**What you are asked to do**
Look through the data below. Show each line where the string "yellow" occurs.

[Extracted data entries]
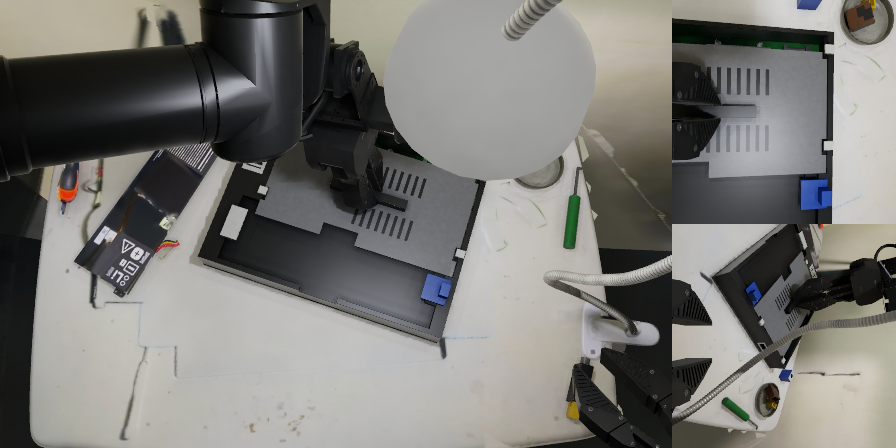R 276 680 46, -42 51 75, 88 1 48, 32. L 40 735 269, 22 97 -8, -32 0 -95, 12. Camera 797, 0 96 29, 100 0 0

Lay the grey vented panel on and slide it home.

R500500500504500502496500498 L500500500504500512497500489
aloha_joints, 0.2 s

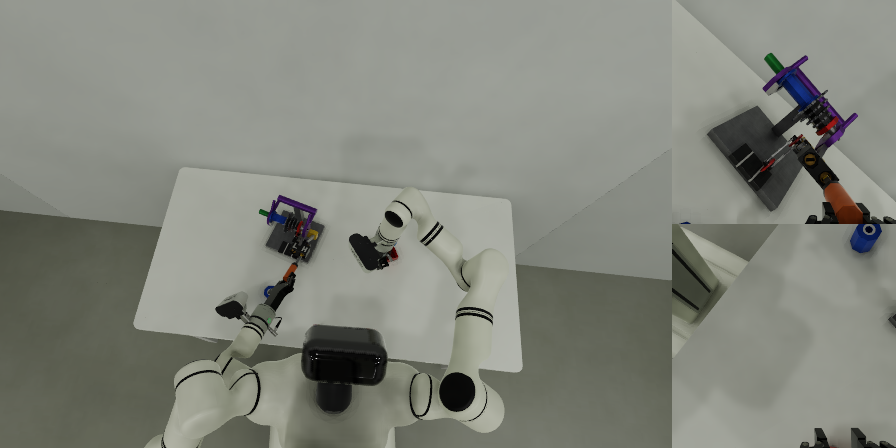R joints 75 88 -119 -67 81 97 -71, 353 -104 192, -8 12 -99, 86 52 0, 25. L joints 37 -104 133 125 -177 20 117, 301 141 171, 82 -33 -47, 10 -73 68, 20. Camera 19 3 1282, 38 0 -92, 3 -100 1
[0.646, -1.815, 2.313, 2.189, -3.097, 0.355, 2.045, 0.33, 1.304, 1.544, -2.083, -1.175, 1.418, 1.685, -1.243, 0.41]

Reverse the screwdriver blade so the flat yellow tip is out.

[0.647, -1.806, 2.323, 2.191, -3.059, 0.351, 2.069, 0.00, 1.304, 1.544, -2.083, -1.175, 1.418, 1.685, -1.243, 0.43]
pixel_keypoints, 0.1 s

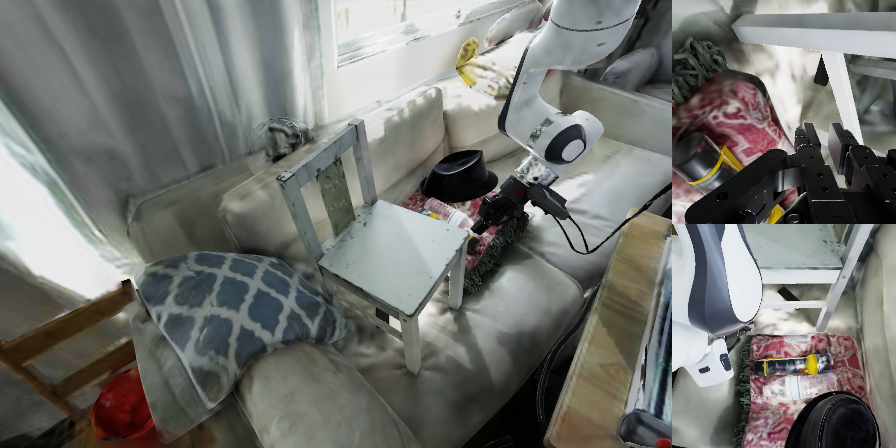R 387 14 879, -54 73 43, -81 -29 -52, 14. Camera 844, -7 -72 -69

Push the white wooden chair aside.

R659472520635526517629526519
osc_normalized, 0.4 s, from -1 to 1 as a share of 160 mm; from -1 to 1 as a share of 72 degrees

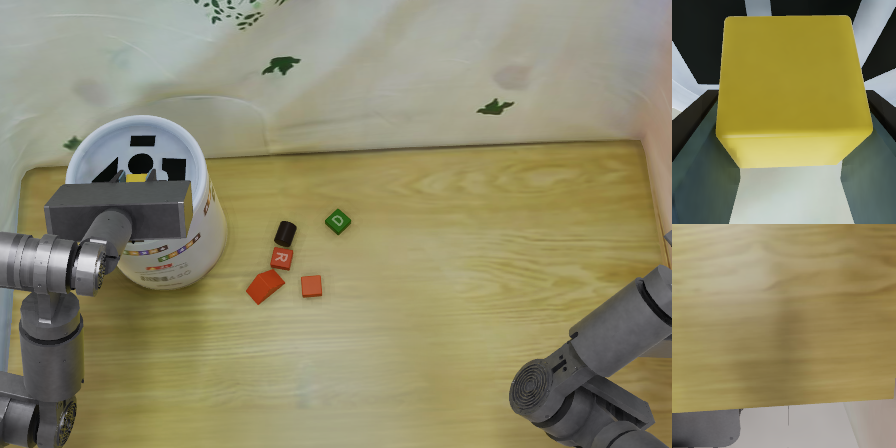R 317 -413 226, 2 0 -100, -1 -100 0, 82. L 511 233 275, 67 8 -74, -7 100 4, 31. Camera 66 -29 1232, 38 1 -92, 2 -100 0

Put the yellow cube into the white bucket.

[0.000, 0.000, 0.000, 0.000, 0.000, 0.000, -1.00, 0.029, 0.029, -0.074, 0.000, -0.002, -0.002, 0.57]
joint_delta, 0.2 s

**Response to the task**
Reverse the screwdriver blade so the flat yellow tip is out.
Put the yellow cube into the white bucket.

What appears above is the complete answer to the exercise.